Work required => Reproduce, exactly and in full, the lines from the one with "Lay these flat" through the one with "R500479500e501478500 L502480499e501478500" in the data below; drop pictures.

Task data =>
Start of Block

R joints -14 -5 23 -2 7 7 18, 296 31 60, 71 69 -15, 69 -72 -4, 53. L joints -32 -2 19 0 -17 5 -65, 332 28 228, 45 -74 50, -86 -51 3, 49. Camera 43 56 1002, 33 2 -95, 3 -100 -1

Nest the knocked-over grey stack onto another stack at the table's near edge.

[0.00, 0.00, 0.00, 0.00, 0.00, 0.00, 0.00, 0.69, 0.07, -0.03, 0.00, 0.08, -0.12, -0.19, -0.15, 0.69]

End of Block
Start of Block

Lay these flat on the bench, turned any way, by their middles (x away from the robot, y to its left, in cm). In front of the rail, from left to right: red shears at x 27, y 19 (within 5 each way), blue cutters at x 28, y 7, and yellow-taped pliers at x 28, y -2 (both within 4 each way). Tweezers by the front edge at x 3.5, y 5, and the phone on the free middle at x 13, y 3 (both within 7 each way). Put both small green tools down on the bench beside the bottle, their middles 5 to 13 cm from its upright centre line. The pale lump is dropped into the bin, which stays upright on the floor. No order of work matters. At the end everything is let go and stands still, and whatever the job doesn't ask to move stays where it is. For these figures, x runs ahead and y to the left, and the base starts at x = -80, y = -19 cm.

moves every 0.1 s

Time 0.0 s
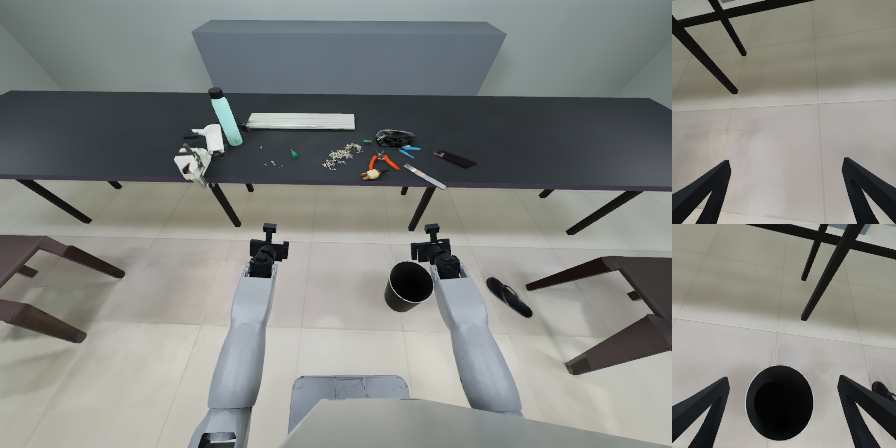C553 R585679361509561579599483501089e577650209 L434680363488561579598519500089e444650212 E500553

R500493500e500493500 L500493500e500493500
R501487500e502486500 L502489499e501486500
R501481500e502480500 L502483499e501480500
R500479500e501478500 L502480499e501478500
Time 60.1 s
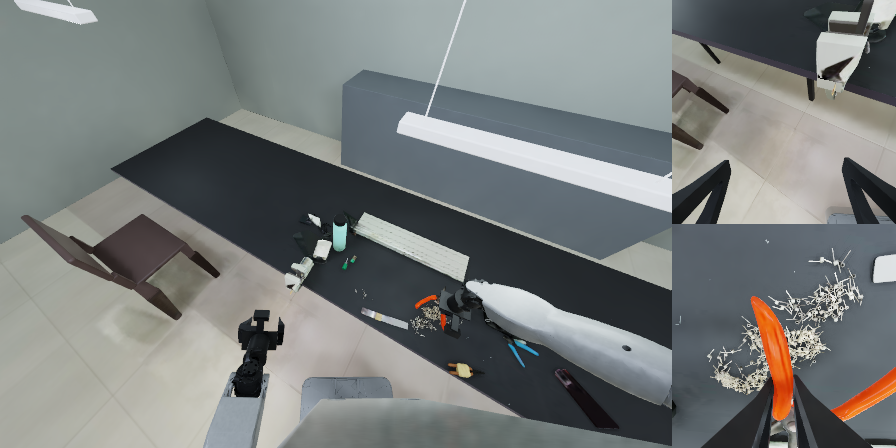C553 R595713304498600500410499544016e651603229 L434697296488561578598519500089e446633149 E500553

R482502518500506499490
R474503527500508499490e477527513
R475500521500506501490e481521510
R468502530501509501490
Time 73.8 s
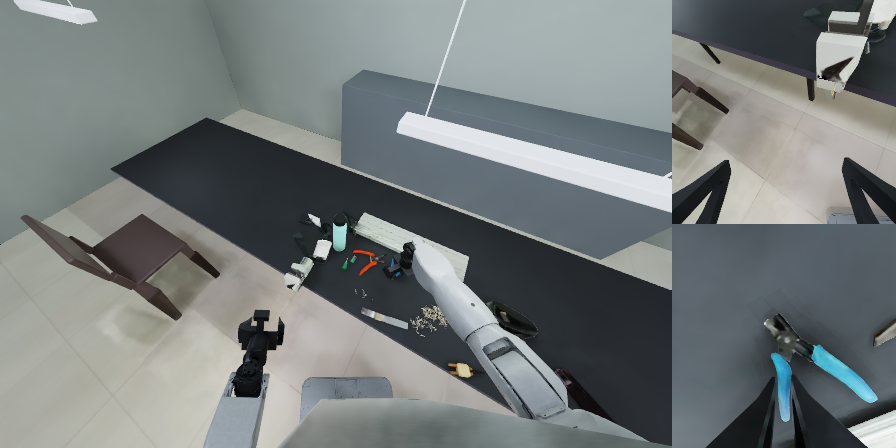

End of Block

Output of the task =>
Lay these flat on the bench, turned any way, by their middles (x away from the robot, y to its left, in cm). In front of the rail, from left to right: red shears at x 27, y 19 (within 5 each way), blue cutters at x 28, y 7, and yellow-taped pliers at x 28, y -2 (both within 4 each way). Tweezers by the front edge at x 3.5, y 5, and the phone on the free middle at x 13, y 3 (both within 7 each way). Put both small green tools down on the bench beside the bottle, their middles 5 to 13 cm from its upright centre line. The pale lump is dropped into the bin, which stays upright on the floor. No order of work matters. At the end everything is let go and stands still, and whatever the job doesn't ask to move stays where it is. For these figures, x runs ahead and y to the left, and the base starts at x = -80, y = -19 cm.

moves every 0.1 s

Time 0.0 s
C553 R585679361509561579599483501089e577650209 L434680363488561579598519500089e444650212 E500553

R500493500e500493500 L500493500e500493500
R501487500e502486500 L502489499e501486500
R501481500e502480500 L502483499e501480500
R500479500e501478500 L502480499e501478500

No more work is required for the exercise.